Namun ilmu ini oleh para dewata hanya dipercayakan kepada Wisrawa
seorang satria berwatak wiku yang tergolong kaum cerdik pandai dan sakti
mandraguna untuk mendapat anugerah rahasia Serat
Sastrajendrahayuningrat  Diyu.
Ketekunan, ketulusan dan kesabaran Begawan Wisrawa menarik perhatian
dewata sehingga memberikan amanah untuk menyebarkan manfaat ajaran
tersebut. Sifat ketekunan Wisrawa, keihlasan, kemampuan membaca makna
di balik sesuatu yang lahir dan kegemaran berbagi ilmu. Sebelum “ madeg
pandita “ ( menjadi wiku ) Wisrawa telah lengser keprabon menyerahkan
tahta kerajaaan kepada sang putra Prabu Danaraja. Sejak itu sang wiku
gemar bertapa mengurai kebijaksanaan dan memperbanyak ibadah
menahan nafsu duniawi untuk memperoleh kelezatan ukhrawi nantinya.
Kebiasaan ini membuat sang wiku tidak saja dicintai sesama namun juga
para dewata.
Sifat Manusia Terpilih
Sebelum memutuskan siapa manusia yang berhak menerima anugerah
Sastra Jendra, para dewata bertanya pada sang Betara Guru. “ Duh, sang
Betara agung, siapa yang akan menerima Sastra Jendra, kalau boleh kami
mengetahuinya. “Bethara guru menjawab “ Pilihanku adalah anak kita
Wisrawa “. Serentak para dewata bertanya “ Apakah paduka tidak
mengetahui akan terjadi bencana bila diserahkan pada manusia yang tidak
mampu mengendalikannya.

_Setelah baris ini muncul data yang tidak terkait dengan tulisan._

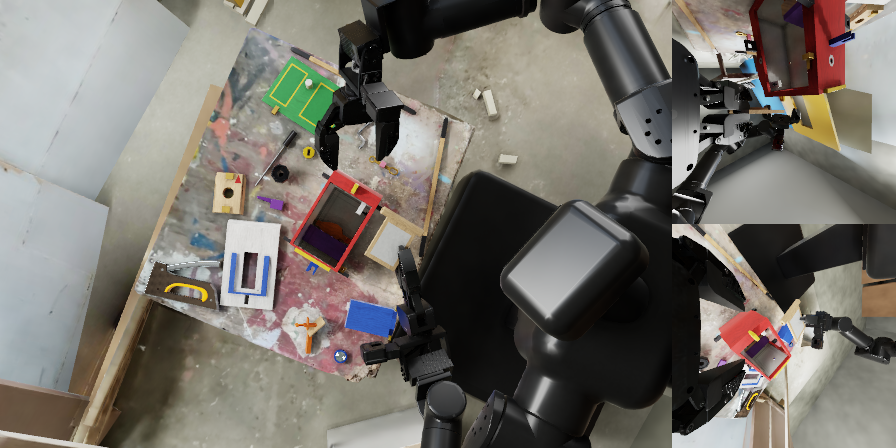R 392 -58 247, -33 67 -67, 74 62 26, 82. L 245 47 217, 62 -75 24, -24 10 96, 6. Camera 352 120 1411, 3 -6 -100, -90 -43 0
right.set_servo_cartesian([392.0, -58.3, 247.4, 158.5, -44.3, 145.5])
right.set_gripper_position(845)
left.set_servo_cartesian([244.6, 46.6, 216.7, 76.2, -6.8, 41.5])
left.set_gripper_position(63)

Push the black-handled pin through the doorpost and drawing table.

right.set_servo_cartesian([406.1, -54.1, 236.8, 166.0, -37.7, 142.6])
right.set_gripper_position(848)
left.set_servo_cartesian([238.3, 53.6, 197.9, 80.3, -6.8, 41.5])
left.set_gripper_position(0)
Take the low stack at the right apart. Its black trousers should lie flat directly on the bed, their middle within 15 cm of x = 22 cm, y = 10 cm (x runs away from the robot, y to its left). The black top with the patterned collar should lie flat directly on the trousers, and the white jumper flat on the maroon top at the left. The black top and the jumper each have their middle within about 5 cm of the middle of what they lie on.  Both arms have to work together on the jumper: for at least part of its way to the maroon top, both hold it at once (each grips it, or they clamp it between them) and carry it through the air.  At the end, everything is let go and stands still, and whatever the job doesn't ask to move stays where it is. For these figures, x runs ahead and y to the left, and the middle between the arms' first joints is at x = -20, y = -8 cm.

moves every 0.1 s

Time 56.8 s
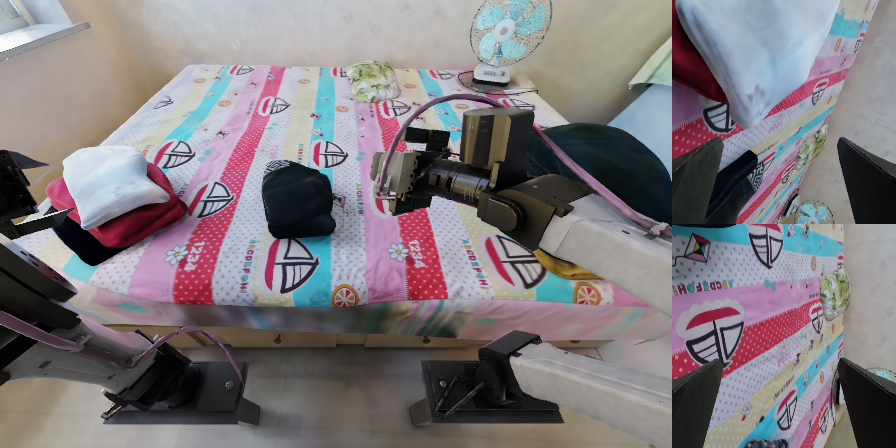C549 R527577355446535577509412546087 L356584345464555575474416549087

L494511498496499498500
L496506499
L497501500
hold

Bukankah sudah banyak kejadian yang bisa
menjadi pelajaran bagi kita semua”
Kemudian sebagian dewata berkata “ Kenapa tidak diturunkan kepada kita
saja yang lebih mulia dibanding manusia “.
Seolah menegur para dewata sang Betara Guru menjawab “Hee para
dewata, akupun mengetahui hal itu, namun sudah menjadi takdir Tuhan
Yang Maha Kuasa bahwa ilmu rahasia hidup justru diserahkan pada
manusia. Bukankah tertulis dalam kitab suci, bahwa malaikat
mempertanyakan pada Tuhan mengapa manusia yang dijadikan khalifah
padahal mereka ini suka menumpahkan darah“. Serentak para dewata
menunduk malu “ Paduka lebih mengetahui apa yang tidak kami ketahui”.

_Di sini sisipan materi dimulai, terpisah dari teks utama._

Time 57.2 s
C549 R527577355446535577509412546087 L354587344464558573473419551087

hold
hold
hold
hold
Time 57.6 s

Kemudian, Betara Guru turun ke mayapada didampingi Betara Narada
memberikan Serat Sastra Jendra kepada Begawan Wisrawa.
“ Duh anak Begawan Wisrawa, ketahuilah bahwa para dewata
memutuskan memberi amanah Serat Sastra Jendra kepadamu untuk
diajarkan kepada umat manusia”
Mendengar hal itu, menangislah Sang Begawan “ Ampun, sang Betara
agung, bagaimana mungkin saya yang hina dan lemah ini mampu menerima
anugerah ini “.
Betara Narada mengatakan “ Anak Begawan Wisrawa, sifat ilmu ada 2
(dua). Pertama, harus diamalkan dengan niat tulus. Kedua, ilmu memiliki
sifat menjaga dan menjunjung martabat manusia. Ketiga, jangan melihat
baik buruk penampilan semata karena terkadang yang baik nampak buruk
dan yang buruk kelihatan sebagai sesuatu yang baik. “ Selesai menurunkan
ilmu tersebut, kedua dewata kembali ke kayangan.

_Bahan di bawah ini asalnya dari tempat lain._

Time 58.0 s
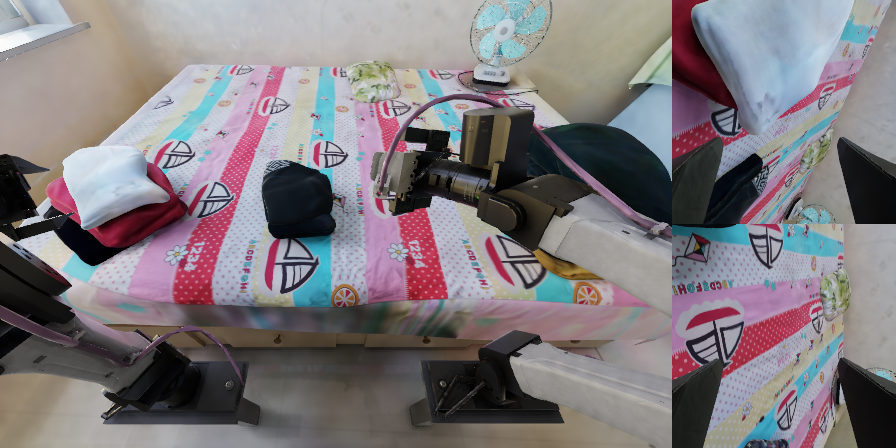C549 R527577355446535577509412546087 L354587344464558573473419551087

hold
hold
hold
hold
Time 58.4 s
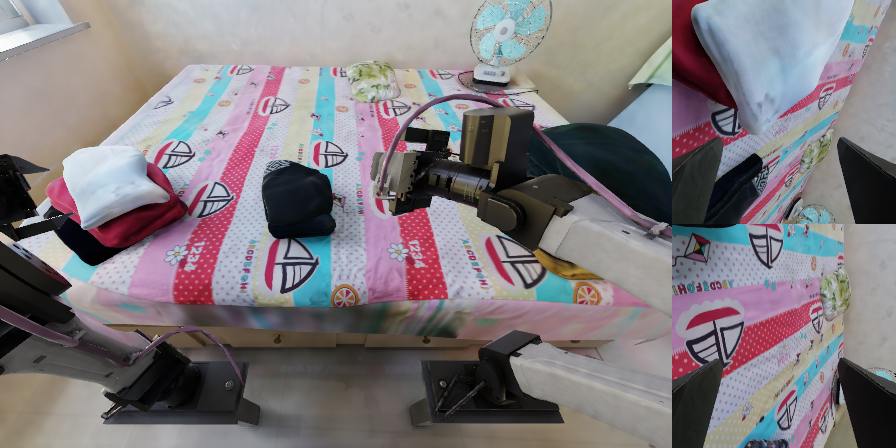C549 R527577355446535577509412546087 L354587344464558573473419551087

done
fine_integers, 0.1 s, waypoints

Setelah menerima anugerah Sastrajendra maka sejak saat itu berbondong
bondong seluruh satria, pendeta, cerdik pandai mendatangi beliau untuk
minta diberi wejangan ajaran tersebut. Mereka berebut mendatangi
pertapaan Begawan Wisrawa melamar menjadi cantrik untuk mendapat
sedikit ilmu Sastra Jendra. Tidak sedikit yang pulang dengan kecewa karena
tidak mampu memperoleh ajaran yang tidak sembarang orang mampu
menerimanya. Para wiku, sarjana, satria harus menerima kenyataan bahwa
hanya orang-orang yang siap dan terpilih mampu menerima ajarannya.
        Demikian lah pemaparan tentang puncak ilmu kejawen yang
adiluhung, tidak bersifat primordial, tetapi bersifat universal, berlaku bagi
seluruh umat manusia di muka bumi, manusia sebagai mahluk ciptaan Gusti
Kang Maha Wisesa, Tuhan Yang Maha Kuasa. Yang Maha Tunggal. Janganlah
terjebak pada simbol-simbol atau istilah yang digunakan dalam tulisan ini.
Namun ambilah hikmah, hakikat, nilai yang bersifat metafisis dan universe
dari ajaran-ajaran di atas. Semoga bermanfaat.
 
Semoga para pembaca yang budiman diantara orang-orang yang terpilih
dan pinilih untuk meraih ilmu sejatinya hidup.